Quantitative genetics of relative organ weight variation in captive baboons.

Anthropoid phylogeny has been characterized by dramatic increases in relative brain size. Given the importance of genetic mechanisms in evolution, quantitative genetic analyses of the biological concomitants of relative brain size variation should greatly augment our understanding of this phylogenetic phenomenon. In humans the brain is often linked metabolically with three other organs--heart, kidneys, and liver--that together account for most of the total basal metabolic rate. Because the weights of these four organs are proportional to their individual organ metabolic rates, their summed weights have been used by previous researchers as a proxy measure for their composite organ metabolic rate. We have conducted a quantitative genetic analysis of variation in the relative weights of these four organs in a population of captive baboons from the Southwest Foundation for Biomedical Research.

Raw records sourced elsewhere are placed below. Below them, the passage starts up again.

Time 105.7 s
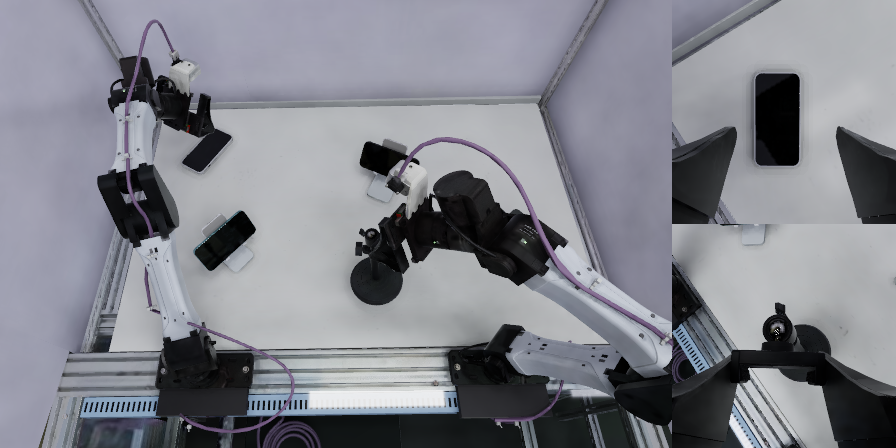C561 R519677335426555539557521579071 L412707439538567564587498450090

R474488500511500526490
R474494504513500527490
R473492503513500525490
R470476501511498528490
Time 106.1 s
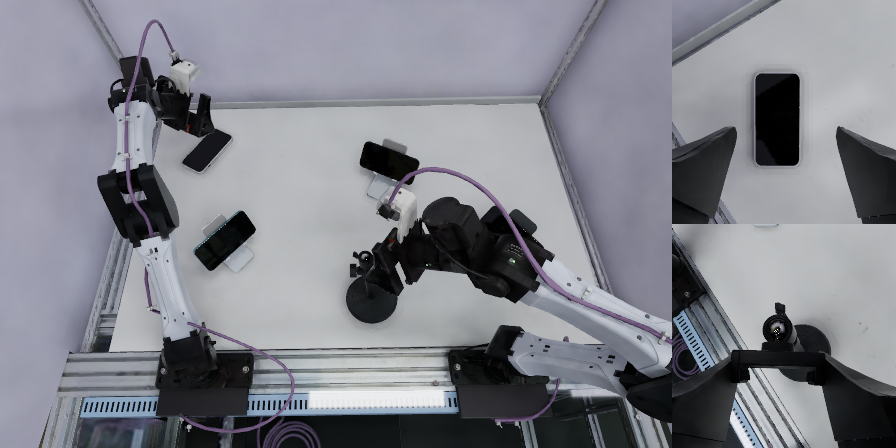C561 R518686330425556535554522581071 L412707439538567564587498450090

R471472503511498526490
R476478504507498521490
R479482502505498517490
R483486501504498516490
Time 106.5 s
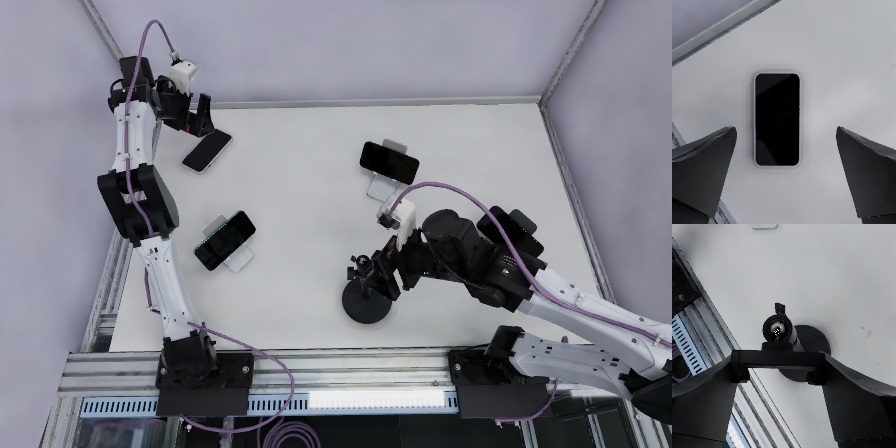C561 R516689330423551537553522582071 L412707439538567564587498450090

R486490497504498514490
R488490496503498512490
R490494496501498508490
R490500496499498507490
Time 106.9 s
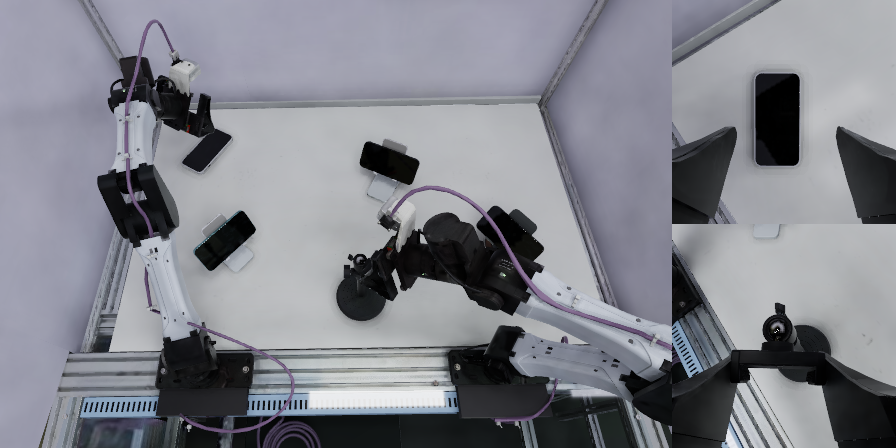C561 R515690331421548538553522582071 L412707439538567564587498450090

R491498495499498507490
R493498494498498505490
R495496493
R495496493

These analyses were performed on loge-transformed organ weights available for 601 animals, 307 of which were assigned to 25 pedigrees containing 2 to 49 members; the remaining 294 animals were treated as independent individuals. Moderate but statistically significant (p < 0.005) heritabilities were estimated for all four organ weights: h2brain = 0.409 +/- 0.147, h2heart = 0.386 +/- 0.184, h2kidneys = 0.468 +/- 0.152, and h2liver = 0.600 +/- 0.160. Significant (p < 0.05) additive genetic correlations were estimated between brain and liver weights (rho G = 0.568) and between liver and kidney weights (rho G = 0.858). Significant (p < 0.05) environmental correlations were identified for heart and kidney weights (rho E = 0.551) and for liver and kidney weights (rho E = 0.684). Our results clearly demonstrate that the four organ weights have substantial heritable components that, because of their similar magnitudes, are probably equally susceptible to selection. However, the patterns of intercorrelation revealed by our analyses of the genetic and environmental correlation matrices indicate that, of the four organs composing the proxy measure of organ metabolic rate, only the liver and the kidneys are likely to exhibit correlated responses to selection for increased relative brain size such as that observed in the anthropoid fossil record.